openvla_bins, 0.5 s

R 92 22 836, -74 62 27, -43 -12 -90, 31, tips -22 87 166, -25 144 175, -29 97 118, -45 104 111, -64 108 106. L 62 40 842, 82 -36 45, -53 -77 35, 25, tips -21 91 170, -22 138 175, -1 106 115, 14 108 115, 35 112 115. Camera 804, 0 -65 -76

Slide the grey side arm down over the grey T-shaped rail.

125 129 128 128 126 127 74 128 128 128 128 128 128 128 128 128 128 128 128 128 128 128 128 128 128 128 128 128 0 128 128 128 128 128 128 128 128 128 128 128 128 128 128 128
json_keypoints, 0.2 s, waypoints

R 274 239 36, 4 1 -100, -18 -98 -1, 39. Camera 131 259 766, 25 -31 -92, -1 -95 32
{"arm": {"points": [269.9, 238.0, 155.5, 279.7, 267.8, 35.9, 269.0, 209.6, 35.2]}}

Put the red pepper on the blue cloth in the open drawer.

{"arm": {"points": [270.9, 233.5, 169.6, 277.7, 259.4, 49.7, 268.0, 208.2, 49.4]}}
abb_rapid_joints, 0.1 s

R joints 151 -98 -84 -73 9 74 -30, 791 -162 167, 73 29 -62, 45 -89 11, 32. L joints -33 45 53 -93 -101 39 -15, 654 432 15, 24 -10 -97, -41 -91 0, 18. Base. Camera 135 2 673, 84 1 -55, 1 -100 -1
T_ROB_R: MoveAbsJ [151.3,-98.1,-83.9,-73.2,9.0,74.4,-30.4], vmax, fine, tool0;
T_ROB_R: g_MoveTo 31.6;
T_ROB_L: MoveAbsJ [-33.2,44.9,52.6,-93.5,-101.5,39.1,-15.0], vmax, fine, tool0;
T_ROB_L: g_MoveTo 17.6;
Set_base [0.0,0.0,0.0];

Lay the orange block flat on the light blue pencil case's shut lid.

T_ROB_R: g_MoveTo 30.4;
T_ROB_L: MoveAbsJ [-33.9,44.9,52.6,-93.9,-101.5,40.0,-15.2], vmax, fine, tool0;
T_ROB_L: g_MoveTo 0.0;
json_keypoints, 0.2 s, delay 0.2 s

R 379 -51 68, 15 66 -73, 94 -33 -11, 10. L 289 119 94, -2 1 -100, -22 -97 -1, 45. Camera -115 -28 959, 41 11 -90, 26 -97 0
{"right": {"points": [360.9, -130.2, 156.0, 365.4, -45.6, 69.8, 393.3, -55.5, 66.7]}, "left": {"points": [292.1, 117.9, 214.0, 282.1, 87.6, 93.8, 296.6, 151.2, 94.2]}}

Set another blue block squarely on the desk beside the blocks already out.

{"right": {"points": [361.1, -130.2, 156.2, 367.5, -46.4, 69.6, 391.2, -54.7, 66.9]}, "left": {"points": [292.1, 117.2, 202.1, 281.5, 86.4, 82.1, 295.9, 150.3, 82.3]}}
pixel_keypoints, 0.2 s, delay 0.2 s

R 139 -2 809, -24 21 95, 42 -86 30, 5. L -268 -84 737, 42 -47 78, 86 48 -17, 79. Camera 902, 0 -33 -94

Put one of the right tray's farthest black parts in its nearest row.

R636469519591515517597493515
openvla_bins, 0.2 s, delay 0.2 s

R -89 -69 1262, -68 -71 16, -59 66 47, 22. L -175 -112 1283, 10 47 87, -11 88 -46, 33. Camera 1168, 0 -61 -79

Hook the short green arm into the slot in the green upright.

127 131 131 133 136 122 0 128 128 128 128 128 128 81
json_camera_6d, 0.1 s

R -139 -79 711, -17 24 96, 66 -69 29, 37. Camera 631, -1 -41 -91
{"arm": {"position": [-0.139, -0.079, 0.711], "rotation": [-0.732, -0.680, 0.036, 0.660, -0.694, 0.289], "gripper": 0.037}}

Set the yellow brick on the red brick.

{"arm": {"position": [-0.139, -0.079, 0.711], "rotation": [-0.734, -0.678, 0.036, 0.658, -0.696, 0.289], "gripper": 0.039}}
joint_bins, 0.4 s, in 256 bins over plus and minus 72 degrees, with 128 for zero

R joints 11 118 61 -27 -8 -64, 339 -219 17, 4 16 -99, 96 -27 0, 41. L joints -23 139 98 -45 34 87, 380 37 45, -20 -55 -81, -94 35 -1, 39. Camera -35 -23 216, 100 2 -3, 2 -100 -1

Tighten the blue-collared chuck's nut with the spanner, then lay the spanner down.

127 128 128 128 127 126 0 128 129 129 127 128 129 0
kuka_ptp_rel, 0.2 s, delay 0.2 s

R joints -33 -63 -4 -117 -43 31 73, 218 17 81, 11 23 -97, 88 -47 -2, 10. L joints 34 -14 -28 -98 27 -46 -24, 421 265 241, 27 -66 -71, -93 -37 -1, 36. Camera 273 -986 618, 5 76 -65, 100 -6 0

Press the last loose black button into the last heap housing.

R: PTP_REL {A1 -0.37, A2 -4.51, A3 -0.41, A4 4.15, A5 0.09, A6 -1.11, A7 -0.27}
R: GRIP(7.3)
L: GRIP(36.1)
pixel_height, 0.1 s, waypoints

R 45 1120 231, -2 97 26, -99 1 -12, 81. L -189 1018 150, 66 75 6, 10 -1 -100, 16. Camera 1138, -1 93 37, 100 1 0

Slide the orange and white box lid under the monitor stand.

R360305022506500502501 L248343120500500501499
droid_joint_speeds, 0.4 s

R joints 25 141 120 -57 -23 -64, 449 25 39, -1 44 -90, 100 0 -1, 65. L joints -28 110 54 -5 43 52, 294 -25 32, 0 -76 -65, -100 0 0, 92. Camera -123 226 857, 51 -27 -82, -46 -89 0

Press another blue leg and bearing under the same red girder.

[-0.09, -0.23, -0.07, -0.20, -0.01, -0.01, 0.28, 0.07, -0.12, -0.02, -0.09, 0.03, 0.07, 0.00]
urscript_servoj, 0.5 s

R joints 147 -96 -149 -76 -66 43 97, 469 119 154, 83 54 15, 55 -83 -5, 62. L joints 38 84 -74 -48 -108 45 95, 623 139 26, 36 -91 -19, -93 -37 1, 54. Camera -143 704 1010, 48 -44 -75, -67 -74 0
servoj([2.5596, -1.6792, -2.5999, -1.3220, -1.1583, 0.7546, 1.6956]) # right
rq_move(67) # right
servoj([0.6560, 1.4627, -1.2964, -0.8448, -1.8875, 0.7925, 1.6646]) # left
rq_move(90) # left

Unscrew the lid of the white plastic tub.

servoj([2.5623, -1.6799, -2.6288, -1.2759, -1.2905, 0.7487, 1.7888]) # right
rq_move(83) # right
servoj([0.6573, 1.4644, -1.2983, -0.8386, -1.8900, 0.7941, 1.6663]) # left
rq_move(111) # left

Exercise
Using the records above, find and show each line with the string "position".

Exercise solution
{"arm": {"position": [-0.139, -0.079, 0.711], "rotation": [-0.732, -0.680, 0.036, 0.660, -0.694, 0.289], "gripper": 0.037}}
{"arm": {"position": [-0.139, -0.079, 0.711], "rotation": [-0.734, -0.678, 0.036, 0.658, -0.696, 0.289], "gripper": 0.039}}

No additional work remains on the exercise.